Robot Framework test library for (RESTful) JSON APIs
Project description
Robot Framework test library for (RESTful) JSON APIs
Advantages
RESTinstance relies on Robot Framework’s language-agnostic, clean and minimal syntax, for API tests. It is neither tied to any particular programming language nor development framework. Using RESTinstance requires little, if any, programming knowledge. It builts on long-term technologies with well established communities, such as HTTP, JSON (Schema), Swagger/OpenAPI and Robot Framework.

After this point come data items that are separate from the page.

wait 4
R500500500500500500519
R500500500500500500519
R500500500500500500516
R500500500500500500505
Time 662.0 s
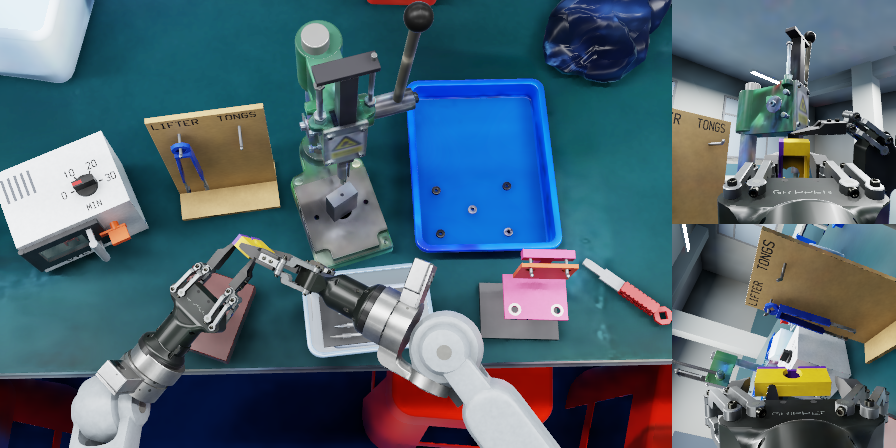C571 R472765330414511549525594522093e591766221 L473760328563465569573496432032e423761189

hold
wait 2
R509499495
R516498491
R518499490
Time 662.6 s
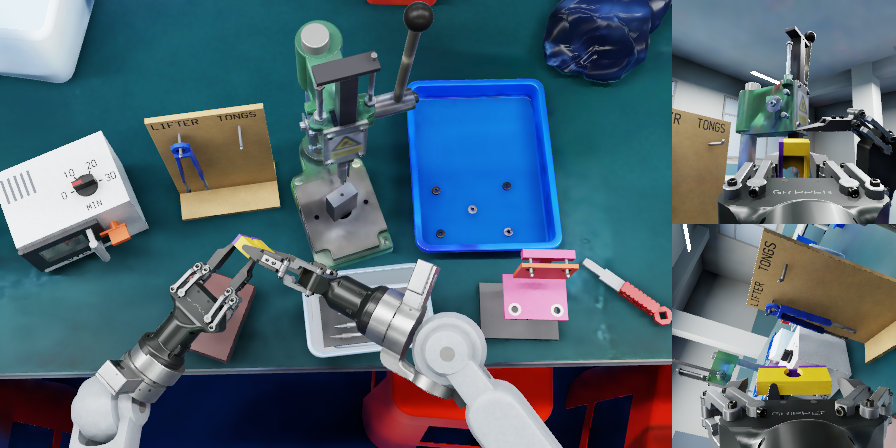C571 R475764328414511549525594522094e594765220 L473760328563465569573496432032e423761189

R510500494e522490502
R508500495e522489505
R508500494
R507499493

It validates JSON using JSON Schema, guiding you to write API tests to base on properties rather than on specific values (e.g. “email must be valid” vs “email is foo@bar.com”). This approach reduces test maintenance when the values responded by the API are prone to change. Although values are not required, you can still test them whenever they make sense (e.g. GET response body from one endpoint, then POST some of its values to another endpoint and verify the results).

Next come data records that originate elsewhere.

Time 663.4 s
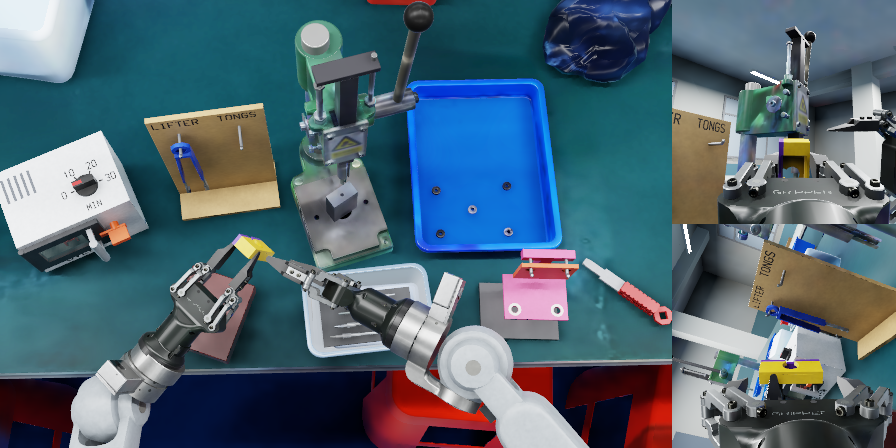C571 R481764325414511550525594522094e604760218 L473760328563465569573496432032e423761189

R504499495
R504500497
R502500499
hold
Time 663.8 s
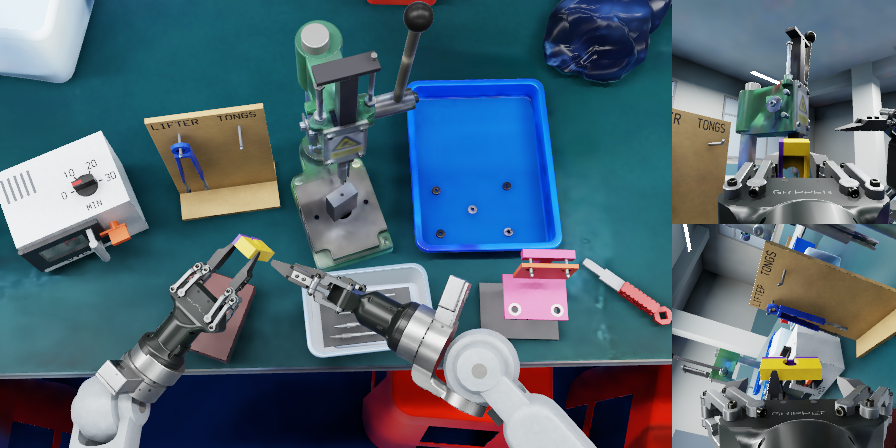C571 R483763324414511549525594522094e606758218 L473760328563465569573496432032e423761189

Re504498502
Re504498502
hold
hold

It generates JSON Schema for requests and responses automatically, and the schema gets more accurate by your tests. Output the schema to a file and reuse it as expectations to test the other methods, as most of them respond similarly with only minor differences. Or extend the schema further to a full Swagger spec (version 2.0, OpenAPI 3.0 also planned), which RESTinstance can test requests and responses against. All this leads to reusability, getting great test coverage with minimum number of keystrokes and very clean tests.
Installation
Pick the one that suits your environment best.
As a Python package
On 3.6, 3.7 and 2.7, you can install and upgrade from PyPi:
pip install --upgrade RESTinstance
This also installs Robot Framework if you do not have it already.
As a Docker image
RESTinstance Docker image contains Python 3.6 and the latest Robot Framework:
docker pull asyrjasalo/restinstance
Usage
There is a step-by-step tutorial in the making, best accompanied with keyword documentation.
Quick start
Create two new (empty) directories tests and results.

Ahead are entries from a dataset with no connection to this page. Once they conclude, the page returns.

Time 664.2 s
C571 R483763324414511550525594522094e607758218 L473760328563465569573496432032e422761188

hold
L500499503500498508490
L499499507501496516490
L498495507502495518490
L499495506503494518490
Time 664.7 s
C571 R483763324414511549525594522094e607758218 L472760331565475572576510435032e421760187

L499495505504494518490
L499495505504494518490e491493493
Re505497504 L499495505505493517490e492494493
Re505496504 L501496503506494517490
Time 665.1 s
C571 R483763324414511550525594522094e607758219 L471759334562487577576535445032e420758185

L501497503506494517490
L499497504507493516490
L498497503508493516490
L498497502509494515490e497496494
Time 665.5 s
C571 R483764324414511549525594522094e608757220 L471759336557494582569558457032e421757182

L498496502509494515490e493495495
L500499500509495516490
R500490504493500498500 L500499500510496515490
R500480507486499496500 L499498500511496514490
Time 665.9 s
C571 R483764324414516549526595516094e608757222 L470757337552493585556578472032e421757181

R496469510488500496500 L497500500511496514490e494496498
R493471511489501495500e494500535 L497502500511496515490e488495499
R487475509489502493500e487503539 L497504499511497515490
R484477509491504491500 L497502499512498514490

Create a new file tests/YOURNAME.robot with content:
*** Settings ***
Library REST https://jsonplaceholder.typicode.com
Documentation Test data can be read from variables and files.
... Both JSON and Python type systems are supported for inputs.
... Every request creates a so-called instance. Can be `Output`.
... Most keywords are effective only for the last instance.
... Initial schemas are autogenerated for request and response.
... You can make them more detailed by using assertion keywords.
... The assertion keywords correspond to the JSON types.
... They take in either path to the property or a JSONPath query.
... Using (enum) values in tests optional. Only type is required.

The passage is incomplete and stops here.